An experiment in following neuralnetworksanddeeplearning.com in Rust. The end result is a web page that can sometimes recognize hand-written digits using a three-layer (one hidden) neural network.

A digit '3' being written in a JS canvas, with the probability of the output being any of the digits 0-9 displayed on a bar graph underneath it.

You can see it in action at https://hackerspace.pl/~q3k/bigbrain/main.html. It's really good at figuring out the digit 2, and gets somewhat confused about other digits.

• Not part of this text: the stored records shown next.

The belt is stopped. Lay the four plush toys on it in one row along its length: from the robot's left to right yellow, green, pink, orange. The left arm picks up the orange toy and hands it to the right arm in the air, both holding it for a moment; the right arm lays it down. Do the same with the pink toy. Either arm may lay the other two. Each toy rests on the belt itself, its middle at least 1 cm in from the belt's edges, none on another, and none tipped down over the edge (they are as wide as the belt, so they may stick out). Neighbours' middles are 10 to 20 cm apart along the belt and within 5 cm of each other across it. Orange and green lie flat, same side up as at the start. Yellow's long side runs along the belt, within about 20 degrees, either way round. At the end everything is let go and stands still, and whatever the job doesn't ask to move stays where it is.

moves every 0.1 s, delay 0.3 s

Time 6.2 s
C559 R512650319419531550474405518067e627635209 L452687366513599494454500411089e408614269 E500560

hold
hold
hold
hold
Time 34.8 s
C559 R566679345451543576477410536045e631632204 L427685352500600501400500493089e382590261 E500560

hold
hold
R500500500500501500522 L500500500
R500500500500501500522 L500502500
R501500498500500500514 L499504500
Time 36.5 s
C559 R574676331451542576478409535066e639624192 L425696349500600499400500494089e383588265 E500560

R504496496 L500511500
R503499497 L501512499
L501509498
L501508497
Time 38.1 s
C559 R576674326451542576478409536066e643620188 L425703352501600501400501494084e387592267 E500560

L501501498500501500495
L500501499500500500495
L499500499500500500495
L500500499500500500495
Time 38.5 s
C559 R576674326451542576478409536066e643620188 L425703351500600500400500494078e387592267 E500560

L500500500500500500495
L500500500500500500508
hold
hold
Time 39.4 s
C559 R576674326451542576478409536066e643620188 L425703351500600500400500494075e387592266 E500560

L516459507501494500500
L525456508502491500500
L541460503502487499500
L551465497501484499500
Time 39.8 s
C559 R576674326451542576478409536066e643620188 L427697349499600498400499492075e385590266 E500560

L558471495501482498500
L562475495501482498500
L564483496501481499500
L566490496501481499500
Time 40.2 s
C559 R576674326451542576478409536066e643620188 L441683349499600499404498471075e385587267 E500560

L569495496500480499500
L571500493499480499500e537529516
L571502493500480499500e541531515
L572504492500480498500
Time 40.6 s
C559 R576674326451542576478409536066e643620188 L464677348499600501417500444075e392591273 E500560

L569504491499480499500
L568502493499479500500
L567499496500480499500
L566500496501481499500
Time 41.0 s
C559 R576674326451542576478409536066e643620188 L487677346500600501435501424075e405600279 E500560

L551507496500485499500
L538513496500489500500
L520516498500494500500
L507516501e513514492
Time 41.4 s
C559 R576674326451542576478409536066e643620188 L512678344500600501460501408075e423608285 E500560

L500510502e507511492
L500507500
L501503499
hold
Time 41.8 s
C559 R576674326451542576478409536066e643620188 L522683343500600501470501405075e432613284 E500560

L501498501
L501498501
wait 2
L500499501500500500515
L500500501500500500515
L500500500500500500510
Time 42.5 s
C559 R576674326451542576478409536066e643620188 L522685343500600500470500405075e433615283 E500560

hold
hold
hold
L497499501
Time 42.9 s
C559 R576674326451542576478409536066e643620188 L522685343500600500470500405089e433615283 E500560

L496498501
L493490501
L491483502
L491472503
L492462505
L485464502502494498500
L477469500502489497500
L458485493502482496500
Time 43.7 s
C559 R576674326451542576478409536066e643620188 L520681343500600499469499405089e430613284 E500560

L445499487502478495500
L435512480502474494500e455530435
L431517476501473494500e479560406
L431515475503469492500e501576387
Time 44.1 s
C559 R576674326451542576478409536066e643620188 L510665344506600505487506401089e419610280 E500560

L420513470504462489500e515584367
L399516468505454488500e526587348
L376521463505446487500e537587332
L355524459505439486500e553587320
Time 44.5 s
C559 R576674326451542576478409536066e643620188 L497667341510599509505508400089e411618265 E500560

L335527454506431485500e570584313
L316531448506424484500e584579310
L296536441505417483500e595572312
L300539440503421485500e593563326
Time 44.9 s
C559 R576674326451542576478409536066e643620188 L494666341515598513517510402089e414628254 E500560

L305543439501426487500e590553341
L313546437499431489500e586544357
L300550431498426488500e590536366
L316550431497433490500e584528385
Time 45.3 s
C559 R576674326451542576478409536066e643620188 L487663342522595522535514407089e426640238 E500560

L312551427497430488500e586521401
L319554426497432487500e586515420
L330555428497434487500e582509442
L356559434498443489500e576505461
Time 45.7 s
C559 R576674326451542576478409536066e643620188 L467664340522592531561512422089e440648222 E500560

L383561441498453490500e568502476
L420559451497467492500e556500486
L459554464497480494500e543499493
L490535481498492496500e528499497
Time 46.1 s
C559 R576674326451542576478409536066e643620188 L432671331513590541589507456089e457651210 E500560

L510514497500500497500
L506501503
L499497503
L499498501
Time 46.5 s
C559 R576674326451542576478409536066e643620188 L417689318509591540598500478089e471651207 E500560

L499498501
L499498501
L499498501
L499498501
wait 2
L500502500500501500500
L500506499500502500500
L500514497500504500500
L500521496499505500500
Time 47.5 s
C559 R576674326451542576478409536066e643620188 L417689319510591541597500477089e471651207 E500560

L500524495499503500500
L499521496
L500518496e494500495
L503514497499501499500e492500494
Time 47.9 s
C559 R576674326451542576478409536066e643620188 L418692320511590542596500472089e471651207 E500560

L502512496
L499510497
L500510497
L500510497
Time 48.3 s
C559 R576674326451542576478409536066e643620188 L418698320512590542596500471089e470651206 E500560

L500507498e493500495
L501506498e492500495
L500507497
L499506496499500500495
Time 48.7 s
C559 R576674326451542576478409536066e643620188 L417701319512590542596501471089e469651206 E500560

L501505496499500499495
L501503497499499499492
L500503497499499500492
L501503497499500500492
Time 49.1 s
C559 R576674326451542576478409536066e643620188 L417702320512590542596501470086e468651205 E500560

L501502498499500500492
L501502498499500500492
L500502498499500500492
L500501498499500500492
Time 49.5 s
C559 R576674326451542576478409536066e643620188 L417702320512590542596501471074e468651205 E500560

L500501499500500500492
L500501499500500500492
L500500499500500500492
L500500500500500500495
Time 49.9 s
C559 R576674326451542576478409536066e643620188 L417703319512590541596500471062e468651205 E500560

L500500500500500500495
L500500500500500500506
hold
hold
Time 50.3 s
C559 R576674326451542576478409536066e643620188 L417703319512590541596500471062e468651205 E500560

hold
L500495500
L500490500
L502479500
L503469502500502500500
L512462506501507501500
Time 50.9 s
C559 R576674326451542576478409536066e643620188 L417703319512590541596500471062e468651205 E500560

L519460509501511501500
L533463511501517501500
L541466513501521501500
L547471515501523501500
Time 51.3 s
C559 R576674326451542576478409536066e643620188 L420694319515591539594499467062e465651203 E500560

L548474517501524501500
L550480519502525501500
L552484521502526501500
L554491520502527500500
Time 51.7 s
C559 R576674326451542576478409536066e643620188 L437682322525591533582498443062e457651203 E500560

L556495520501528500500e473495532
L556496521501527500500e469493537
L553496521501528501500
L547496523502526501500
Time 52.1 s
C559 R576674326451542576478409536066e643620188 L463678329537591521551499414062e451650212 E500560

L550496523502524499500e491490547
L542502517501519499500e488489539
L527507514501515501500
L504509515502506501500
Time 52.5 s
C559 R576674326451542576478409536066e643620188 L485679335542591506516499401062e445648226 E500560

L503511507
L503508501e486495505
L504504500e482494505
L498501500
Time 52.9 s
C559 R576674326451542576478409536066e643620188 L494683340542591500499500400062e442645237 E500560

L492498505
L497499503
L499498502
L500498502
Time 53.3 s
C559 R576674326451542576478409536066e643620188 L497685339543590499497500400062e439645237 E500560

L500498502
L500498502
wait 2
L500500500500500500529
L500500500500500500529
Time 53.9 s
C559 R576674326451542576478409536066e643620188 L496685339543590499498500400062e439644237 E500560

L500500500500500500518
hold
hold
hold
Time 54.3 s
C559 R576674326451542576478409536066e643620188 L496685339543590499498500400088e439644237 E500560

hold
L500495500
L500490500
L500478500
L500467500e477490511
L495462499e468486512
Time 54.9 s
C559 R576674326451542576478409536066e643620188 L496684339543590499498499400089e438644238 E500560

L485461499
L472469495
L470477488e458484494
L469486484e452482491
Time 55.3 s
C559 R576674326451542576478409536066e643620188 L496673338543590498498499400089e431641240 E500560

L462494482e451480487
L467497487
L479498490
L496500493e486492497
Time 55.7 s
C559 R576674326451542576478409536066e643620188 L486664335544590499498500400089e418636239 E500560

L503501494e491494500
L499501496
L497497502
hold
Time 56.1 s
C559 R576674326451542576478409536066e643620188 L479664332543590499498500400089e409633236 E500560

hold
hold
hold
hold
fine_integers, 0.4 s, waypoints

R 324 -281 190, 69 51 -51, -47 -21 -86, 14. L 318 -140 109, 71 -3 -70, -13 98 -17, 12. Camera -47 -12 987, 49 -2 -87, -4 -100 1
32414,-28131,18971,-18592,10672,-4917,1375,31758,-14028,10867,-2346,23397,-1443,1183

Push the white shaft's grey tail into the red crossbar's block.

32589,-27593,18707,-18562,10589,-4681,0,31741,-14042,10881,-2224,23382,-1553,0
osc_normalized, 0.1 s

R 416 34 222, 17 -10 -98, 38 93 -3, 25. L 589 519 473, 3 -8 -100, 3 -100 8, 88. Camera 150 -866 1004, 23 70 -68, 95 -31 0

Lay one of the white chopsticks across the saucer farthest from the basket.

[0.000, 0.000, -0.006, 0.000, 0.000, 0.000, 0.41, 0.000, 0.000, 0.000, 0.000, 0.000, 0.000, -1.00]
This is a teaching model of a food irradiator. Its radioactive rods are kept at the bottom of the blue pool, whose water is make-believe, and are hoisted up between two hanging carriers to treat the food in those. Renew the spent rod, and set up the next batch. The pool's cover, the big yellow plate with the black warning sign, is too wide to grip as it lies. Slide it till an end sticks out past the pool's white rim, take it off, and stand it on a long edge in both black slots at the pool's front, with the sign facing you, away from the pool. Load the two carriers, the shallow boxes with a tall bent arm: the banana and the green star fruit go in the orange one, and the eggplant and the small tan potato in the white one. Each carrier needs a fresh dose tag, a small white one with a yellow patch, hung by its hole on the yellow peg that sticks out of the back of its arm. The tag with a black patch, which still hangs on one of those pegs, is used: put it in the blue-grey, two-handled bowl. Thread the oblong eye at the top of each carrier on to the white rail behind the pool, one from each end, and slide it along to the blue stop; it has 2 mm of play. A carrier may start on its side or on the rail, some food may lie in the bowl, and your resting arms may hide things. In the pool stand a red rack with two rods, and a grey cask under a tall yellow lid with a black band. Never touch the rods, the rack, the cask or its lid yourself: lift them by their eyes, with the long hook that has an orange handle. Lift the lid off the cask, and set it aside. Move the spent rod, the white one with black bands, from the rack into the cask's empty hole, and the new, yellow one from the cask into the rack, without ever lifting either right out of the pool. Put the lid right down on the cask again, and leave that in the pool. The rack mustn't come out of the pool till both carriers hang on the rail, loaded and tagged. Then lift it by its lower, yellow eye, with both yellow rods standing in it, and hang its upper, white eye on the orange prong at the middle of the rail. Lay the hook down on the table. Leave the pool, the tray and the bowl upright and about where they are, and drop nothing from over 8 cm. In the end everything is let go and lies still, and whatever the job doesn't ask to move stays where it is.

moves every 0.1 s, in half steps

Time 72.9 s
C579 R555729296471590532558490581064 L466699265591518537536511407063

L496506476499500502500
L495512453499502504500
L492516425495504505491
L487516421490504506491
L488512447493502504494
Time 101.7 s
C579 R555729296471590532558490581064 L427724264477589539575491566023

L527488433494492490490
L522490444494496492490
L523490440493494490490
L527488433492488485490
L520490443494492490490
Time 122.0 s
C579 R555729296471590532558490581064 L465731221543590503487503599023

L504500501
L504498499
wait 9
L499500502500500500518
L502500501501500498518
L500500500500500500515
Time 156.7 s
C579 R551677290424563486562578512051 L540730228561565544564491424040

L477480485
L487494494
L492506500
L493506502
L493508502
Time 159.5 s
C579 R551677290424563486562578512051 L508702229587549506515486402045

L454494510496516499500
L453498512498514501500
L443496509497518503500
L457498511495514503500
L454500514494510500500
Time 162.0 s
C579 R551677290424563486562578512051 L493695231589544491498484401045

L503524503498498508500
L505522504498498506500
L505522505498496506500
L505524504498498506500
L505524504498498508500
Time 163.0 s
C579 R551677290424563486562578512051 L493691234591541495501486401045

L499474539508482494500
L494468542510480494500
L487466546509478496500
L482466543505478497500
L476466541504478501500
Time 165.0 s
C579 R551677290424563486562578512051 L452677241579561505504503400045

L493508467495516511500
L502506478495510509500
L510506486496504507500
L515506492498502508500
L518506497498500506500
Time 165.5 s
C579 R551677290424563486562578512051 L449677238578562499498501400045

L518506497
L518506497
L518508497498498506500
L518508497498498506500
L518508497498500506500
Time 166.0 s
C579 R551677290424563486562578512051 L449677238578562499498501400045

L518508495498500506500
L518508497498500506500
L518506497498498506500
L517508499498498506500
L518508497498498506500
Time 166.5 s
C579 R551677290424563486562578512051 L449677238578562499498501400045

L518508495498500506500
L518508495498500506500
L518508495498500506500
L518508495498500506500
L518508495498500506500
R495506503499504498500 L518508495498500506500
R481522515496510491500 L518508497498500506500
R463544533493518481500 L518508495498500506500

Be kind to it.

Goals

  1. Be a weekend project
  2. Implement everything specific to ML/DL/NN from scratch
  3. End up with a janky JS/WASM demo

Non-Goals

  1. Be fast
  2. Be good
  3. Be clean code

Training

First, acquire the MNIST handwritten digit database (training/test sets, both images and labels) and save them in this repo.

Then, cargo run --release to run training, which will generate a net.pb containing the trained model.

Building web app

You'll need wasm-pack (cargo install wasm-pack). Then:

    cd bigbrainjs
    wasm-pack build --release --target web

You can then serve files from the bigbrainjs/web repository to see the web interface. The simplest way to do that is probably to run python -m http.server.

License

Copyright © 2021-2023 Serge Bazanski q3k@q3k.org

This work is free. You can redistribute it and/or modify it under the terms of the Do What The Fuck You Want To Public License, Version 2, as published by Sam Hocevar. See the COPYING file for more details.